Noynoying is not going to weaken the fight against corruption or render it superficial or unimportant in the minds of the people. If all it takes is the simple act of taking an effortless pose, or activity consisting of sitting or standing around, in an unconcerned manner to derail the so-called fight against corruption, then there was nothing behind it in the first place but empty air.

And it’s not out of sync with events; it’s really more in tune with the prevailing zeitgeist. In the age of social media,  such stunts are valid  and acceptable forms of self-expression.

His tiresome finger-wagging notwithstanding, De Quiros was right in giving the youthful demonstrators who brought forth Noynoying proper credit for creativity. They gave a humorous, politically-meaningful and very Filipino  twist to  the largely mindless fad of planking (” to lay horizontally in a strange and unusual place” according to Urban distionary) It’s all in good fun, albeit with a serious message for the administration of P-Noy.

And therein lies the reason why people like De Quiros find Noynoying about as funny as a heart attack. It hits a raw nerve and is too uncomfortably close to the truth.

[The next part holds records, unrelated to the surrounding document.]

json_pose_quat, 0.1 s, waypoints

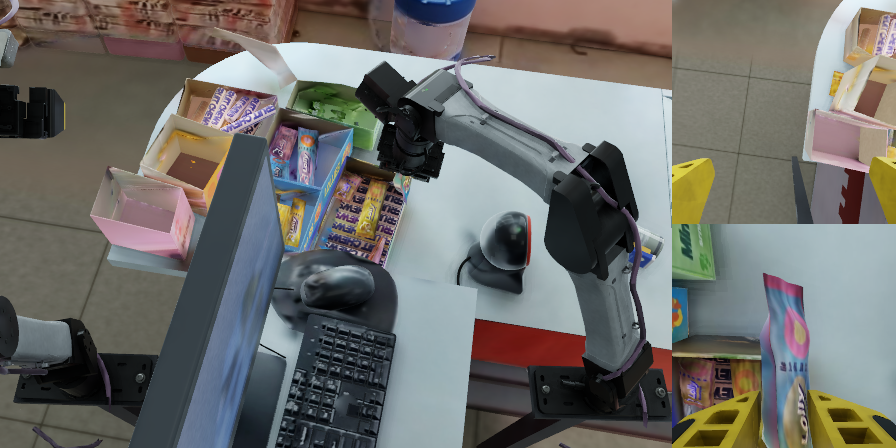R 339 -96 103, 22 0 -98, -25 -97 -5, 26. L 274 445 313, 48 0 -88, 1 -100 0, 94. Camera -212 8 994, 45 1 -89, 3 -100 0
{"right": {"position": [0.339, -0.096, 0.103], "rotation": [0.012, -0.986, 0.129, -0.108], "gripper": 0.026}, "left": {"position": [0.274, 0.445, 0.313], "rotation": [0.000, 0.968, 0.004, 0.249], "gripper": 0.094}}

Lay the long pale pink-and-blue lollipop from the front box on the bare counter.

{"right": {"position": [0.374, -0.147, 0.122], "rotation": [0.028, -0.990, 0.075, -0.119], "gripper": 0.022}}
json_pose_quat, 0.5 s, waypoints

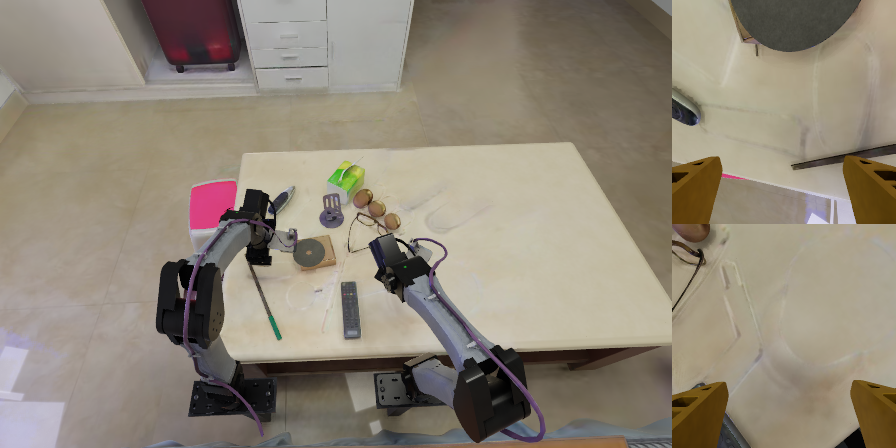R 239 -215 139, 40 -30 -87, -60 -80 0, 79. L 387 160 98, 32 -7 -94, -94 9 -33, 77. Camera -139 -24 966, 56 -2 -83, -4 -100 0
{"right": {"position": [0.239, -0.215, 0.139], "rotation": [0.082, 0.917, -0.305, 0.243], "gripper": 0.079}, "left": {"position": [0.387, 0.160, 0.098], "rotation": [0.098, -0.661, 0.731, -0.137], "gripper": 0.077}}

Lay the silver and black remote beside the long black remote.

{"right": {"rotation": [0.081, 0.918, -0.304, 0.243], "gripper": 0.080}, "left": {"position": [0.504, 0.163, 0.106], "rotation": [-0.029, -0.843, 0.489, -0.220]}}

Noynoying is political satire and street theater in a neat package. But in its parody of the laid-back governance of President Aquino, it eloquently transmits the rising perception that nobody is at the wheel. According to Ramon Tulfo, The President apparently spends much of his time lately just watching the impeachment trial of his arch-enemy, Chief Justice Renato Corona instead of attending to pressing matters of state. Not to begrudge him his afternoon entertainment, but there are urgent matters clamoring to be addressed, not least of which are rising oil prices and the resulting hardships and civil unrest which gave rise to Noynoying.

Even the Wall Street Journal has taken notice of this phenomenon. According to a report by James Hookway, Basically, Noynoying involves sitting around staring into space, much like Mr. Aquino supposedly does instead of running the country. Mr. Hookway also makes unflattering references to a staple character of Philippine folk tales, Juan Tamad. Pretty accurate, in the view of a number of people who would normally support the programs espoused by P-Noy. We want him to succeed, they say, as he is our President, for good or ill, for the next four years. But he cannot be effective unless he gets serious about the admittedly difficult and dirty job of attending to the needs of 90 million Filipinos.

But this is not a video game anymore. It behooves the President to pay attention to what Noynoying is trying to say and not dismiss it as an irrelevant fad. Behind the humor, the message is deadly serious.